Кроме женщины в белом платье, которая держала поднос с пустой
тарелкой и хлебницей, здесь находились Нелли Николаевна, Лена с
Дашей – бывшие ее соседи-залайцы и какие-то незнакомые
девочки. Все они стояли полукругом над сидящей у тумбочки Светой и
лица у всех были строгие и в то же время ошарашенные.
Особенно удивленное лицо было у Нелли Николаевны. Всплеснув
огорченно руками, она спросила, как видно, уже не в первый раз в
этом роде:

– Как же так, деточка, выходит, ты ничего не кушала со вчерашнего обеда?

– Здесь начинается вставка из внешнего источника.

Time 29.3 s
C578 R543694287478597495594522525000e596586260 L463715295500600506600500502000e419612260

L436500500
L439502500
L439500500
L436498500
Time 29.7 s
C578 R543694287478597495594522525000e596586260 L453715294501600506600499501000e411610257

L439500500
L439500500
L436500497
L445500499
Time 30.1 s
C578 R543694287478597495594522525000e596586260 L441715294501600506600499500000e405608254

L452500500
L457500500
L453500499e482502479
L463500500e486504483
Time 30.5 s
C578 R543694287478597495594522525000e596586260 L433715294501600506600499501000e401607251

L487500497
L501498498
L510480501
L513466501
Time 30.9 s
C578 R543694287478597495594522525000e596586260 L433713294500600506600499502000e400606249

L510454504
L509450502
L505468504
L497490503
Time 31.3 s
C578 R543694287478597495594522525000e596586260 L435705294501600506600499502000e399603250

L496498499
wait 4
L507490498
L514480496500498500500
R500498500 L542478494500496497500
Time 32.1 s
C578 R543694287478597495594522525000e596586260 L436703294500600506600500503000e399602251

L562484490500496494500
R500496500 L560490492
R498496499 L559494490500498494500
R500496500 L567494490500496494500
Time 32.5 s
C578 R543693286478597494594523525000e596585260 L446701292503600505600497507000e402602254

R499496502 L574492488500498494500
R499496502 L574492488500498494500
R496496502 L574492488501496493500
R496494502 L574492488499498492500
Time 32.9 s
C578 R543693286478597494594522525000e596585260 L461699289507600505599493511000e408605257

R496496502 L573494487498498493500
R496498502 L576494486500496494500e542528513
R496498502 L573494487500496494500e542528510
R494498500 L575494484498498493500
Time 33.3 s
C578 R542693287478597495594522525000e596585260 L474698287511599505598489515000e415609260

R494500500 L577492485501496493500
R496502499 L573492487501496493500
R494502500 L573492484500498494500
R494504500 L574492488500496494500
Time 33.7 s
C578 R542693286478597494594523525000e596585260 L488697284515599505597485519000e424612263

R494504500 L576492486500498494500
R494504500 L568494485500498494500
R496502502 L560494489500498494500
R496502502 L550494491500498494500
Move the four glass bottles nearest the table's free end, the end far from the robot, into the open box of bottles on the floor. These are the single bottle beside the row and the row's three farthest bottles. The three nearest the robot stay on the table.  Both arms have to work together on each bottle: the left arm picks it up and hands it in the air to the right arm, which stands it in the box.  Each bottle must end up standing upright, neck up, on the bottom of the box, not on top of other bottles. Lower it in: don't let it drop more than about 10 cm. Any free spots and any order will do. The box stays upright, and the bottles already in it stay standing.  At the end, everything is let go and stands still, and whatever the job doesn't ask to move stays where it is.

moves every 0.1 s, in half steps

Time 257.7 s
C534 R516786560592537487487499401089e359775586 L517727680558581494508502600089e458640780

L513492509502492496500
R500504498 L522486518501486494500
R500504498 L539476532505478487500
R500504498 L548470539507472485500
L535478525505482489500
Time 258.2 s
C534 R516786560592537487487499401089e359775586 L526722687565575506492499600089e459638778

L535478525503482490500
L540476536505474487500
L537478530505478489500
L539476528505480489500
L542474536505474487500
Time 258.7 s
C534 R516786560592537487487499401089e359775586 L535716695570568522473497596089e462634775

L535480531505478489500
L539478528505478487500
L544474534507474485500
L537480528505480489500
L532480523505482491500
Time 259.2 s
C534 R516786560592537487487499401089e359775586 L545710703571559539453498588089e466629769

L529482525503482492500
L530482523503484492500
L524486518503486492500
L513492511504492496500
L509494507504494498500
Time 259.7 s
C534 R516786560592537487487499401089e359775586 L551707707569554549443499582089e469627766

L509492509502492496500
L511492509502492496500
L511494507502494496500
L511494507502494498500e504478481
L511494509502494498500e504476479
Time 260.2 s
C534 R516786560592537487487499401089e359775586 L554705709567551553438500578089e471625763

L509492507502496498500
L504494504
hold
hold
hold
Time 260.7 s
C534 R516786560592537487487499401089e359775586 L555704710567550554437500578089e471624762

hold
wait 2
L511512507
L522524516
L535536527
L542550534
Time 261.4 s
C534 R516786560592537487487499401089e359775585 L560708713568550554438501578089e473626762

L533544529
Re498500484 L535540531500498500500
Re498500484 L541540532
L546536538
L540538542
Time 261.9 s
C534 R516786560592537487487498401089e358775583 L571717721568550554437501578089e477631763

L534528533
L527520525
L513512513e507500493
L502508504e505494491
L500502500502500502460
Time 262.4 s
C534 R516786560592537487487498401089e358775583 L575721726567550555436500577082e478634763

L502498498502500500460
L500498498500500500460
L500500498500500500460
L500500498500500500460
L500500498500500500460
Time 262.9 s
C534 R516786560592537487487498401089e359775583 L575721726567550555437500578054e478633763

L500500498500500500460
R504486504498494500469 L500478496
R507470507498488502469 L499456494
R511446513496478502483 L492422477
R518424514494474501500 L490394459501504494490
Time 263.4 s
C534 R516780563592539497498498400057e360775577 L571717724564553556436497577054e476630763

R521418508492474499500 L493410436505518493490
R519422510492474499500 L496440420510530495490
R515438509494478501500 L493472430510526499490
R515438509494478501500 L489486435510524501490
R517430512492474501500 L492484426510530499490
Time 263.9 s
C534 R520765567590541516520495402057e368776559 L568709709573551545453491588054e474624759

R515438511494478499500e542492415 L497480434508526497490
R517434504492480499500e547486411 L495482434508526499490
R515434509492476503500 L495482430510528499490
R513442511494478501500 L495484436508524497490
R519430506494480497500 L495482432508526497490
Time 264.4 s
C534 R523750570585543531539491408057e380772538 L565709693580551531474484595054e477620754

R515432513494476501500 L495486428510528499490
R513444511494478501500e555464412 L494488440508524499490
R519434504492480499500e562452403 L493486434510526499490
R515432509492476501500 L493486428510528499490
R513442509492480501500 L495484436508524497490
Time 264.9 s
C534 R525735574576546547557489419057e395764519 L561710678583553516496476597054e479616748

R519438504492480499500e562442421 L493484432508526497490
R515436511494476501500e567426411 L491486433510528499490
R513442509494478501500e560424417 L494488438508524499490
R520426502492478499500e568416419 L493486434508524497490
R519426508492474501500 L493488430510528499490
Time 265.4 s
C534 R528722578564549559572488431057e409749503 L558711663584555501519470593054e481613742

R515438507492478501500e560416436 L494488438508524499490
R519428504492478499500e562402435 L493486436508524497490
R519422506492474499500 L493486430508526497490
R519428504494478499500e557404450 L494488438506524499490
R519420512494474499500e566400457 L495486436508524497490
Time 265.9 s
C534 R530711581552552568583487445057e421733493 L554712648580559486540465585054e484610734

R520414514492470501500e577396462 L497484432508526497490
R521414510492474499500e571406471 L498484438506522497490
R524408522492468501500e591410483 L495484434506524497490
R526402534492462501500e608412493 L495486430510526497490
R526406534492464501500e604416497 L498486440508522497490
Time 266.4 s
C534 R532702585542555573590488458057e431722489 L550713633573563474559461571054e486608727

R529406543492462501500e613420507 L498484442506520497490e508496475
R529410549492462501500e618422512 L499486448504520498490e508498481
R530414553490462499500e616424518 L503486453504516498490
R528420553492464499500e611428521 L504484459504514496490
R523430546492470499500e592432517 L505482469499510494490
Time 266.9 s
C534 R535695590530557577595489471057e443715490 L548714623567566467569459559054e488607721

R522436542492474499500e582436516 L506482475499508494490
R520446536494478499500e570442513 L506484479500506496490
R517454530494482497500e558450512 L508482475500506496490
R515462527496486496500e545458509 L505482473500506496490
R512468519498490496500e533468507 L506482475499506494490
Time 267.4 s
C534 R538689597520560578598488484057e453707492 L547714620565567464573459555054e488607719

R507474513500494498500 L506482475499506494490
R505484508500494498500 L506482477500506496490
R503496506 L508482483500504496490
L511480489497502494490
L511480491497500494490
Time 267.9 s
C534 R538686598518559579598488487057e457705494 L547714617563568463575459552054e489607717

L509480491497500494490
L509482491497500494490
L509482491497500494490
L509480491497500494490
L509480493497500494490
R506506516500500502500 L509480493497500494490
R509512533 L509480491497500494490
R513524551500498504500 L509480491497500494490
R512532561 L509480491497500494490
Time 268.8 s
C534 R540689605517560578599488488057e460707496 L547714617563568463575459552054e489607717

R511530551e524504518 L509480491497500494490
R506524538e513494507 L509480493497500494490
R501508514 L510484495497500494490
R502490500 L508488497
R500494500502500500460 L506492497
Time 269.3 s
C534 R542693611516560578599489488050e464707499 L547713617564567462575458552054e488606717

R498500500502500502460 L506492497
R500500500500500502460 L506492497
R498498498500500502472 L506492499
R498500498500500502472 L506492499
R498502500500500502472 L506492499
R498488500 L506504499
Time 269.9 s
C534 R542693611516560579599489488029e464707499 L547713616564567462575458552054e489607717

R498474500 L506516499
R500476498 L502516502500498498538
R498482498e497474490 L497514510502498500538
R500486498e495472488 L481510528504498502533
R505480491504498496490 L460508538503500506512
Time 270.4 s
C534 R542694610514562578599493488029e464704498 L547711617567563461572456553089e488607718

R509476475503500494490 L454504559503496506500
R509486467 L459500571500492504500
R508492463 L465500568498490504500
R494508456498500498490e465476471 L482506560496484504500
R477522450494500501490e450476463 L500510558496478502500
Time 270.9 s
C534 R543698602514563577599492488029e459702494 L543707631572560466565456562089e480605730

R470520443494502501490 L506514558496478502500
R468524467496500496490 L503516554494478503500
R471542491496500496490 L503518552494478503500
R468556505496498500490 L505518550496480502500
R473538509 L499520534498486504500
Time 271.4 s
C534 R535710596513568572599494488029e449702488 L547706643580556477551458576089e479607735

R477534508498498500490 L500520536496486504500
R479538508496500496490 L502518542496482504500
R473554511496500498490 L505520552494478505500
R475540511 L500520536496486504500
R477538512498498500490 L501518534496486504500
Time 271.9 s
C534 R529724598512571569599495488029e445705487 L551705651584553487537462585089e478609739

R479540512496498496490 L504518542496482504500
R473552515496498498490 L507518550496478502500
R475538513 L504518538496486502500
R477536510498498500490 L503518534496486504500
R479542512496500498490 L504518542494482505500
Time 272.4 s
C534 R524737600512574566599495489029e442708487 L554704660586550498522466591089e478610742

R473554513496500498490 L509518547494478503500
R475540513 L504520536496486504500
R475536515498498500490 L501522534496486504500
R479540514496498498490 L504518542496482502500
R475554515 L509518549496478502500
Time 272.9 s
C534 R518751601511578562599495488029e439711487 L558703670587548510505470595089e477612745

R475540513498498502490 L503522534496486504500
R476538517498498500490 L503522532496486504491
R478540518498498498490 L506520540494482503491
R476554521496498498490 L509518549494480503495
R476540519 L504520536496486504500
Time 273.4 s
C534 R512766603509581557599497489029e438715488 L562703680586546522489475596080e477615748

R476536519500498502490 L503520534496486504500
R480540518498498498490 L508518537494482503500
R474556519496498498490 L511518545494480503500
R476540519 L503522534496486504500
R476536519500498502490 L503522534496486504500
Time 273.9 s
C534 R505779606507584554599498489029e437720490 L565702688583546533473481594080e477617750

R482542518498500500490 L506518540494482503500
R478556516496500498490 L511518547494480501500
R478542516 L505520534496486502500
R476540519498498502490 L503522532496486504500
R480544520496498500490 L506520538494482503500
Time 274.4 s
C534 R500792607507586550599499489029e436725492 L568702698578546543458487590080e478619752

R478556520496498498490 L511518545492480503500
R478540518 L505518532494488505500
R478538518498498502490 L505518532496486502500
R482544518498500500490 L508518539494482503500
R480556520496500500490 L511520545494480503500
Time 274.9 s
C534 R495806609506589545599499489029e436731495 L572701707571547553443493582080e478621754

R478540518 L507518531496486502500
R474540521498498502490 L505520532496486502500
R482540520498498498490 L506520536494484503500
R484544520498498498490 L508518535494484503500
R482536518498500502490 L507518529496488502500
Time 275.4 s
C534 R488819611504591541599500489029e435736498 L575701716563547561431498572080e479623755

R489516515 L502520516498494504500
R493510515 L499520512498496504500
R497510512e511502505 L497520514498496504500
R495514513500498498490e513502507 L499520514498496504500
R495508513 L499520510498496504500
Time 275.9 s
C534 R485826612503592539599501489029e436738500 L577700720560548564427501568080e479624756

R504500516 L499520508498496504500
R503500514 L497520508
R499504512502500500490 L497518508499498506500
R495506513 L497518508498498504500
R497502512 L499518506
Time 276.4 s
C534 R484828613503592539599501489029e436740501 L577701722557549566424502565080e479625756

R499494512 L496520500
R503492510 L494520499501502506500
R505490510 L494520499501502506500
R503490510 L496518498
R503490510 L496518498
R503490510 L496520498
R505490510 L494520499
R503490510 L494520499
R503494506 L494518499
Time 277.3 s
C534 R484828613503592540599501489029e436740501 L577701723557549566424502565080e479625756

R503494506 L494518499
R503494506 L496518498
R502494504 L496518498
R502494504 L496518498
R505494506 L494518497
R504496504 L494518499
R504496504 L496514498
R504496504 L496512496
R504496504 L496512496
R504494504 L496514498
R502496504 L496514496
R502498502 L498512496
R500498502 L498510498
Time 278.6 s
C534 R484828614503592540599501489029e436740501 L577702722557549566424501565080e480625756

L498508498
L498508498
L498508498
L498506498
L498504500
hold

– Я… не так уж и хотела, – тихо ответила Света, держась дрожащими
пальцами за недопитый стакан.

Увидев Марию, она покраснела и, ни на кого не глядя, растерянно
улыбнулась. Тепло, рассеянно улыбаясь и в то же время, не
переставая хмуриться, она судорожно взяла в обе руки стакан с еще
дымящимся чаем и неловко, механически отхлебнула: – Спасибо,
я уже не голодна.

– Но, деточка, если ты узнала после того, как расформировали ваш
«Сокол», что тебя забыли включить в список другого отряда, ты
должна была сказать об этом! Ты что же, собиралась до конца
потока не посещать столовую?

– Я… не знала, из какого я отряда. Я пока… не торопилась.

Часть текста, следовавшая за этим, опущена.